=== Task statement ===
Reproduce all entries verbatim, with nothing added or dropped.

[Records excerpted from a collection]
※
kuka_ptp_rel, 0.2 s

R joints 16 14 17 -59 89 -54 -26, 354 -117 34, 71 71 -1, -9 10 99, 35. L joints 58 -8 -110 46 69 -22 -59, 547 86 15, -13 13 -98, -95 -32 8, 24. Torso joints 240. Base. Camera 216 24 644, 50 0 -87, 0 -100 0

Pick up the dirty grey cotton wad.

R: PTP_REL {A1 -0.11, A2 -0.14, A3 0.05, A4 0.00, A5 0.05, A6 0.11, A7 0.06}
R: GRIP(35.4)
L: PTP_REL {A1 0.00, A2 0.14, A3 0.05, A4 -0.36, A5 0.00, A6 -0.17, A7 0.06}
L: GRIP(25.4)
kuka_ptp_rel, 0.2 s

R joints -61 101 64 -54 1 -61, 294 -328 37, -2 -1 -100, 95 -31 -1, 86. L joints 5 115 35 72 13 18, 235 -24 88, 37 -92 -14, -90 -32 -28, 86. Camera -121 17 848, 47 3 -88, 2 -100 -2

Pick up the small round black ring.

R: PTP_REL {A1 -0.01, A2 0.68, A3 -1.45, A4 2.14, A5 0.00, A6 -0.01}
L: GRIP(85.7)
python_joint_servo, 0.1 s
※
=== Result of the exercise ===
kuka_ptp_rel, 0.2 s

R joints 16 14 17 -59 89 -54 -26, 354 -117 34, 71 71 -1, -9 10 99, 35. L joints 58 -8 -110 46 69 -22 -59, 547 86 15, -13 13 -98, -95 -32 8, 24. Torso joints 240. Base. Camera 216 24 644, 50 0 -87, 0 -100 0

Pick up the dirty grey cotton wad.

R: PTP_REL {A1 -0.11, A2 -0.14, A3 0.05, A4 0.00, A5 0.05, A6 0.11, A7 0.06}
R: GRIP(35.4)
L: PTP_REL {A1 0.00, A2 0.14, A3 0.05, A4 -0.36, A5 0.00, A6 -0.17, A7 0.06}
L: GRIP(25.4)
kuka_ptp_rel, 0.2 s

R joints -61 101 64 -54 1 -61, 294 -328 37, -2 -1 -100, 95 -31 -1, 86. L joints 5 115 35 72 13 18, 235 -24 88, 37 -92 -14, -90 -32 -28, 86. Camera -121 17 848, 47 3 -88, 2 -100 -2

Pick up the small round black ring.

R: PTP_REL {A1 -0.01, A2 0.68, A3 -1.45, A4 2.14, A5 0.00, A6 -0.01}
L: GRIP(85.7)
python_joint_servo, 0.1 s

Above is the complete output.